- Born: 3 May 1970 Buenos Aires, Argentina
- Died: 18 April 2017 (aged 46) Buenos Aires, Argentina
- Occupations: Actor and director
- Years active: 2001–2017

= Diego Rafecas =

Argentine actor and director (1970–2017)

Diego Rafecas (Buenos Aires, 3 May 1970 – 18 April 2017) was an Argentine actor and director. known for Un Buda, a film that he directed and acted in.

==Early life==
Diego Rafecas was born on May 3, 1970, in Buenos Aires, Argentina. He started studying acting with Cristina Banegas, a well-known Argentine actress, when he was 17. Two years later he debuted as an actor in a play One Aspect directed by Banegas and written by Griselda Gambaro.

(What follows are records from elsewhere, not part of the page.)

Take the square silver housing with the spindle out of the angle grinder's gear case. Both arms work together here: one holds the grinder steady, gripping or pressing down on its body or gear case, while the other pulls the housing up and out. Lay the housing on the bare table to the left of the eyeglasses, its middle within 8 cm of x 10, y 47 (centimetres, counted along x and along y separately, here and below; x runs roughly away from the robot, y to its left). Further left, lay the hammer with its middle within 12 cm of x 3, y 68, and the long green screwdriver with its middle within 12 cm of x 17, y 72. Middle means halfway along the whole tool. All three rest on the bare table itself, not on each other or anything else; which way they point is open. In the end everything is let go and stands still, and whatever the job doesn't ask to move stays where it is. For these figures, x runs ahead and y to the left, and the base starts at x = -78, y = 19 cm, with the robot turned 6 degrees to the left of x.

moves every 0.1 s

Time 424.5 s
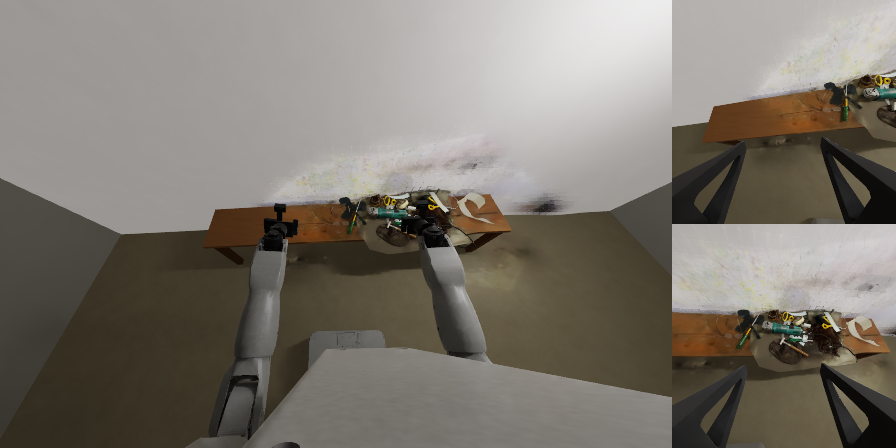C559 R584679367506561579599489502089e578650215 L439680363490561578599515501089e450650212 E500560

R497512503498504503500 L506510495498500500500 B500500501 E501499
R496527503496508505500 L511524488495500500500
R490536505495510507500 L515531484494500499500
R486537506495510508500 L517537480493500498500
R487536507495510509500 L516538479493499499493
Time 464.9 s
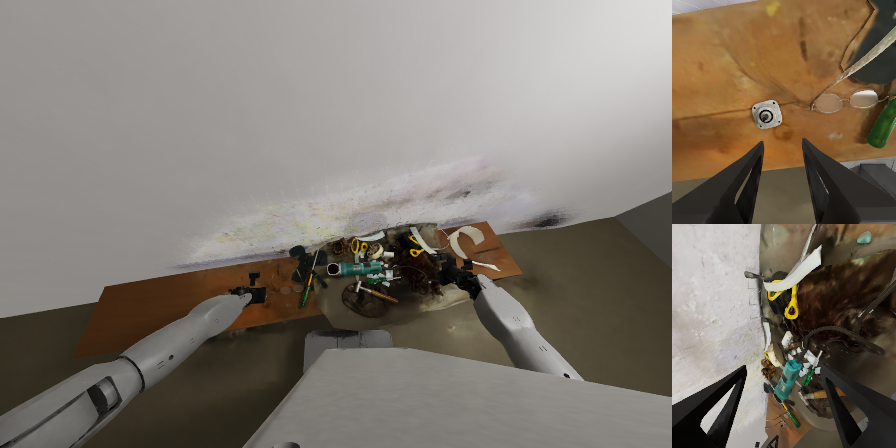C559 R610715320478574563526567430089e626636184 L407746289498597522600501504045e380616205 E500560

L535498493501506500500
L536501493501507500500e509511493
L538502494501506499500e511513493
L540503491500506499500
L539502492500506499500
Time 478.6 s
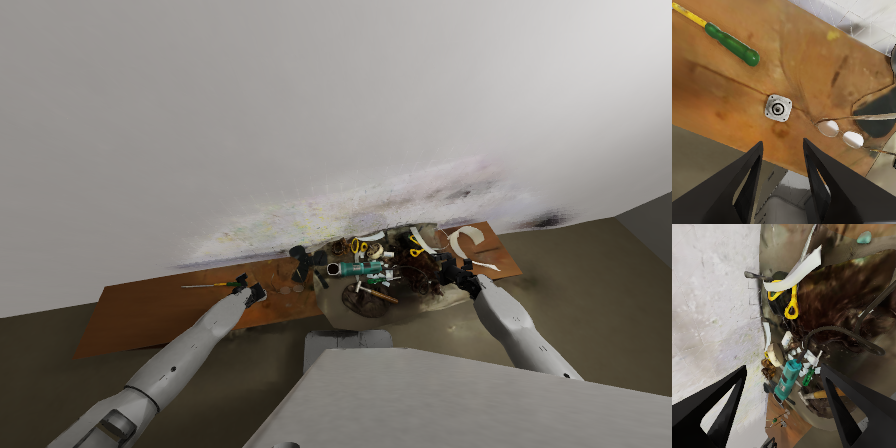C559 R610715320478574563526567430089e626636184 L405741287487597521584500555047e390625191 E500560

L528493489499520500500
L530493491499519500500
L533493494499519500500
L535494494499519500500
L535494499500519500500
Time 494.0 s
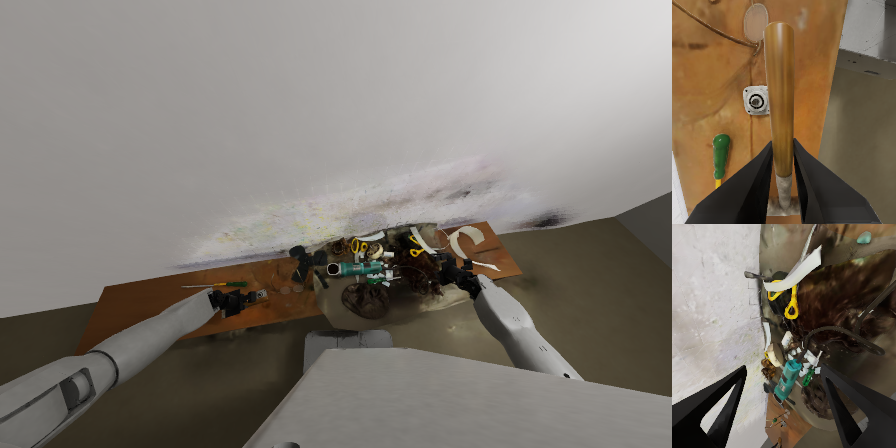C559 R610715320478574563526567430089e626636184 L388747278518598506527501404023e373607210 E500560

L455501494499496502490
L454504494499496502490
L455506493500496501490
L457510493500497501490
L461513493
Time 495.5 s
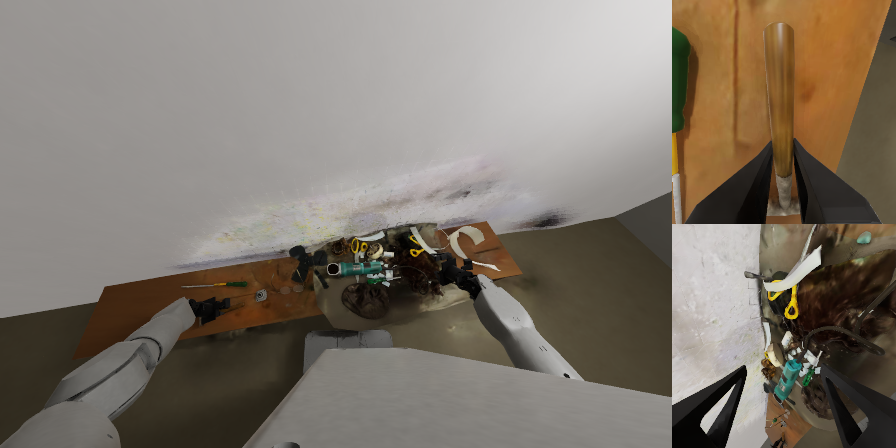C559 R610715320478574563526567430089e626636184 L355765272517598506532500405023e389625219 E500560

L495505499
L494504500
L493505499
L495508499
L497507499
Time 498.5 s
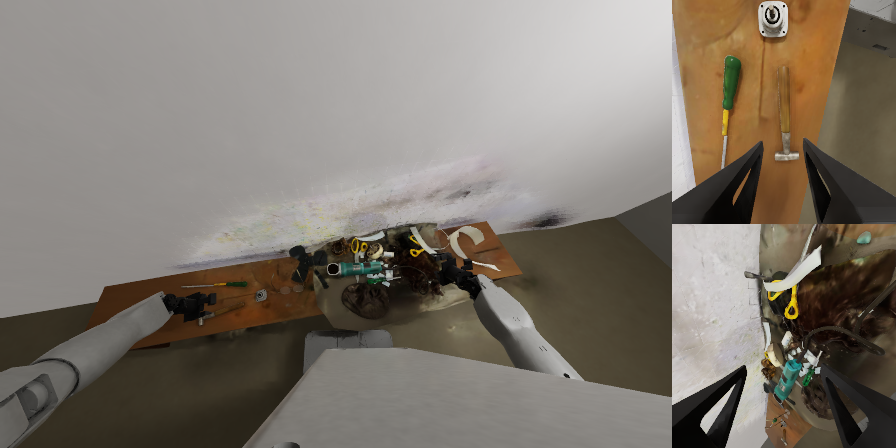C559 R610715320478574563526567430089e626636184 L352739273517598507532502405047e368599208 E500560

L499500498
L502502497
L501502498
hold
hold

Later he obtained a BA in Philosophy from the University of Buenos Aires. At the same time he also began to study the Zen practice with Stephane Kosen Thibaut, a Dharma heir of Japanese Master Deshimaru.

==Career==
During his college years, he made his first short film, The Good Life, and kidnapped in digital format, co-directed with Paul Flehner, and began studying film directing with Eduardo Milewicz. Under his guidance, he wrote and directed Living in New York, a short film that won major awards at festivals around the country.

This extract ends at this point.